IBM Power 7 @ HotChips

pcchen · Aug 26, 2009

POWER6 3.2GHz is rated at about 100W TDP @ 65nm SOI, and 4.7GHz POWER6 is 160W. Since POWER7 is expected to run at 4GHz, and if its TDP is "roughly the same as POWER6" then it probably will be at about 120W ~ 130W?

Squilliam · Aug 26, 2009

pcchen said:
TDP is another obvious reason. Although I didn't see any numbers, but I'd estimate the TDP of the entire chip to be in the neighborhood of 200W. It's acceptable for a server, but it's impossible to use something like this on a consumer device.

Of course, a scaled-down version of POWER7 could help (just like PowerPC 970 is a scaled down version of POWER4), but I don't see any clear advantage of a scaled down POWER7 vs other chips without further details published.

It looks like the TDP isn't completely out of the question, however I understand its a very complicated issue. Its just great to know that theres another viable processor architecture our there for me to speculate about.

Mat3 · Aug 26, 2009

I can't find any news on whether they brought back any of the out or order functionality they dropped in the Power6 model. I'm guessing no...

Edit: I see now, looks like they have put it back, at least to some degree.

ShaidarHaran · Aug 26, 2009

Mat3 said:
I can't find any news on whether they brought back any of the out or order functionality they dropped in the Power6 model. I'm guessing no...

Edit: I see now, looks like they have put it back, at least to some degree.

? Either it's in-order or out-of-order, there's no in-between-order

Mat3 · Aug 27, 2009

I believe Power6 had some limited out-of-order stuff, it was for the floating point unit and according to their tech doc: "In general, the POWER6 processor is an in-order machine, but the BFU instructions can execute slightly out of order.... At most, eight FPU instructions can be issued out of order from the FPQ."

So it sounds like even the float unit didn't have the its ooo capability to the same degree as the older Power CPUs.
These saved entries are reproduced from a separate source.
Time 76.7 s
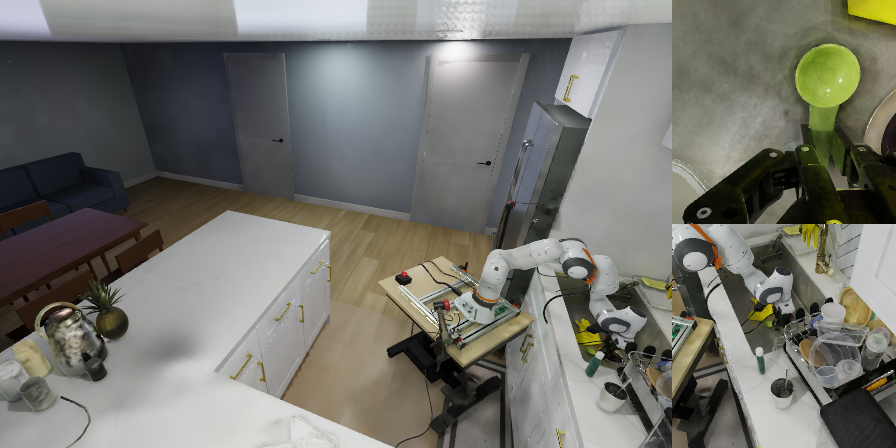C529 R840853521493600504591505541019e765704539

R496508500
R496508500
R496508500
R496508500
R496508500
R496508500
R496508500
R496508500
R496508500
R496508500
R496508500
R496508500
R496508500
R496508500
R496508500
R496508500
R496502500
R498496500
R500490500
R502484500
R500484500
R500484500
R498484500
So I'm just wondering if they really brought it back to the same level they had before.

ShaidarHaran · Aug 27, 2009

An interesting note about the EDRAM density from Hans de Vries @ Ace's:

Density is around 2.1 mm2 per MByte at 45nm compared to ~12.5
mm2 per MByte for the sram based caches of Tukwilla (at 65nm).

Would be more interested in Nehalem EX's L3 density than any IPF chip, given the older/larger process node(s) always involved in that sort of comparison.

mboeller · Aug 27, 2009

Would be more interested in Nehalem EX's L3 density than any IPF chip

...and latency. The EX L3-Cache architecture seems to be the same as the power7 architecture with 3 MB associated with each Core. Link: http://www.semiaccurate.com/2009/08/25/intel-details-becton-8-cores-and-all/

mczak · Aug 27, 2009

ShaidarHaran said:
Would be more interested in Nehalem EX's L3 density than any IPF chip, given the older/larger process node(s) always involved in that sort of comparison.

Hans de Vries said 5.7mm²/MB for standard Nehalem, http://aceshardware.freeforums.org/finally-an-image-of-shanghai-t405-15.html, presumably EX will be similar? Would be nearly factor 3 in size difference, but without knowing latency that doesn't mean much (though over at aceshardware they seem to think the ibm edram latency is quite low).
As a side note, as usual intel got way higher cache density than AMD (comparable density for L2 but intel is using 8T-sram for that...).

liolio · Aug 27, 2009

I did some searches about the differences between DRAM and SRAM, I also want to learn more about Edram (forgive my ignorance

) thus I spent some time on wiki. I find a link to this article (I know it's pretty old but it's the only thing I found).
here a quote:

IBM says that it has a 65nm prototype eDRAM running with 1.5ns latency and 2ns random cycle time—speeds that are competitive with current SRAM.

May be it can help you.

mboeller · Aug 27, 2009

from here: http://aceshardware.freeforums.org/power-7-t891-15.html

Paul DeMone

A 4.7 GHz Power6 sees 160 cycles of latency to the L3, an external
device.

That is effectively a 34 ns access time.

If Power7's L3 latency really is a factor of six less then its L3 effective
access time is ~5.7 ns or about 23 cycles at 4 GHz. BTW that figure is
almost certainly for each CPU's associated local 3 MB L3 slice and would
be longer for accesses to the L3 slice associated with a different CPU
on the die. The best case L3 latency may also assume a hit to an open
page and an L3 access with a page miss is noticably longer.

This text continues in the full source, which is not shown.